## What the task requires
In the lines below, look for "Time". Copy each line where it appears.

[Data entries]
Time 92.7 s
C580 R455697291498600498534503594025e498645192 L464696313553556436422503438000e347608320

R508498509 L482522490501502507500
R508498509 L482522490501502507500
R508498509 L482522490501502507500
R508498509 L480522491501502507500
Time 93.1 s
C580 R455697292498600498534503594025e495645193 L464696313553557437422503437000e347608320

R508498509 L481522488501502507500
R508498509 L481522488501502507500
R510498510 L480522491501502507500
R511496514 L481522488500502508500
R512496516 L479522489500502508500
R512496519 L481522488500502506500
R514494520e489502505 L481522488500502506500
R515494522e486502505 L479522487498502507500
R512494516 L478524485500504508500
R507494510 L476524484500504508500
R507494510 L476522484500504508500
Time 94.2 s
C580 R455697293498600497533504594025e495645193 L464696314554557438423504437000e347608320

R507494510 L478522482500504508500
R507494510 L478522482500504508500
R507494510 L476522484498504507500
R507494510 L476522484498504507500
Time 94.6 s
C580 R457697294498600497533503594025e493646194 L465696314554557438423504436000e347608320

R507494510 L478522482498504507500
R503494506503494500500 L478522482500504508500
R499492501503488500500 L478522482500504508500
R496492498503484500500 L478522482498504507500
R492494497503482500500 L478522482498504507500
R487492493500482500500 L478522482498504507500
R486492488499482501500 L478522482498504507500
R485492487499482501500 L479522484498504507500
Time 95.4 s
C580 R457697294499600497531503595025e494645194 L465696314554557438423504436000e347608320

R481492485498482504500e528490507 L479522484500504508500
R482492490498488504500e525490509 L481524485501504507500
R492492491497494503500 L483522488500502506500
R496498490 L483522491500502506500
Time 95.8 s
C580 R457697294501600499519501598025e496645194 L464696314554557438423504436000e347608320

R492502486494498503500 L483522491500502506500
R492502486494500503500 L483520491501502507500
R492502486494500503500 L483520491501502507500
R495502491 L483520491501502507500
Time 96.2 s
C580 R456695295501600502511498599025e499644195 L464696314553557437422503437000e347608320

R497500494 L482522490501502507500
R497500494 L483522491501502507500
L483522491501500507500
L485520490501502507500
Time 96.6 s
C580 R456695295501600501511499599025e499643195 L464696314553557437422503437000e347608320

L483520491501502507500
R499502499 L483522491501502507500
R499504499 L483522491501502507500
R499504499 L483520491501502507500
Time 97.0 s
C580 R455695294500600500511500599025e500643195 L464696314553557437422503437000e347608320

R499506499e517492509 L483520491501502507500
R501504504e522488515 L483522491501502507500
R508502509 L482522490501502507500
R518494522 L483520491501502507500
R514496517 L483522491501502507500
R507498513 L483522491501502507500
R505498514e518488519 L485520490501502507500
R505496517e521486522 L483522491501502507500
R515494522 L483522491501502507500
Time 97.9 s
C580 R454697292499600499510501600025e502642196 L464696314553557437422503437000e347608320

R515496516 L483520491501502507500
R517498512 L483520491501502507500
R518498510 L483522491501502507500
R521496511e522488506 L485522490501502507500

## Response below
Time 92.7 s
Time 93.1 s
Time 94.2 s
Time 94.6 s
Time 95.4 s
Time 95.8 s
Time 96.2 s
Time 96.6 s
Time 97.0 s
Time 97.9 s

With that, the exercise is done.